We have an agreement with Merck & Co., Inc. ("Merck") under which Merck has a license to our intellectual property for
the development of, among other things, small molecule inhibitors of cathepsin K. This agreement was entered into by a
predecessor of Celera that Celera acquired in November 2001. Under the agreement, we are entitled to receive future milestone
payments based on development progress for each potential product under the agreement. We are also entitled to receive single
digit royalty payments from the sale of drugs, if any, resulting from the program. This drug development program entered
Phase III clinical trials in September 2007 and Merck has disclosed its intent to file a New Drug Application in 2014. We do
not control the development activities conducted by Merck. Merck may not successfully develop or commercialize any
compounds covered by the agreement and may not obtain needed regulatory approvals, and we may not receive any further
payments under this agreement.
The Company may be entitled to milestone payments associated with the small molecule drug discovery and
development programs sold by Celera to Pharmacyclics, Inc. in 2006. These programs are for the treatment of cancer and other
diseases, including programs that target histone deactylase, Factor VIIa, and B cell tyrosine kinases involved in immune
function. In addition, we will be entitled to royalty payments in the single digits based on annual sales of any drugs, other than
ibrutinib, commercialized from the three programs, if any. We have not received any royalty payments related to these
programs. In 2013, we sold the rights to royalties in respect of ibrutinib, a drug candidate that is an inhibitor of the enzyme
Bruton's tyrosine kinase, for $485 million. In late 2013, the FDA announced approval of ibrutinib to treat patients with mantle
cell lymphoma.
We have no direct control over the amount or timing of resources devoted to any of these programs. The programs may
never meet the specified milestones or the programs may be terminated, and therefore may never generate milestone payments.
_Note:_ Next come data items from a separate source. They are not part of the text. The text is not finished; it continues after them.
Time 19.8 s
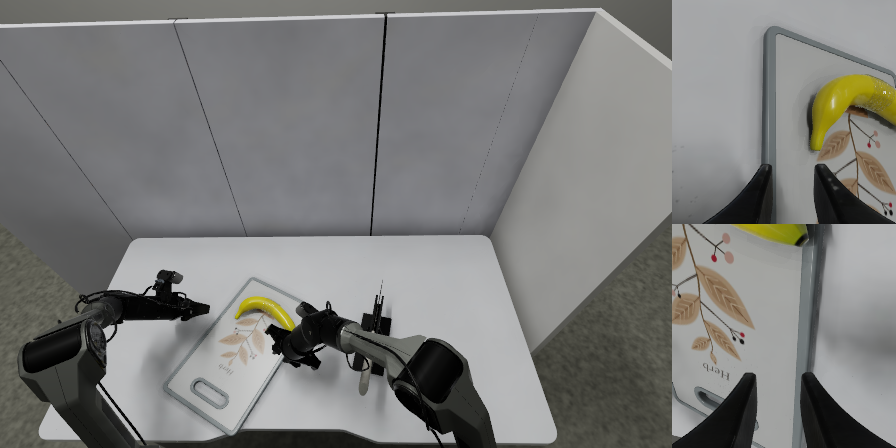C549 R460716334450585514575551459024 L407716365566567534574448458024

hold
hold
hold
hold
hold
Also, even if some milestones are met, there is no assurance that these programs will result in any product sales that would
generate royalty payments to us.
Our small molecule program agreements will remain in effect for as long as any royalties are payable under the
respective agreements. The obligation to pay royalties generally coincides with the life of the underlying patents. Each of the
third parties with which we have agreements are required to use commercially reasonable efforts to develop a therapeutic
product and to pay us amounts due under the terms of the agreements, including milestone and/or royalty payments, promptly
after the amounts become payable. These agreements generally are terminable upon an uncured material breach of the
agreement by either party. In addition, Merck may terminate its agreement with us for any reason upon advance written notice,
but would lose its license from us and would not be able to commercialize any product under the license.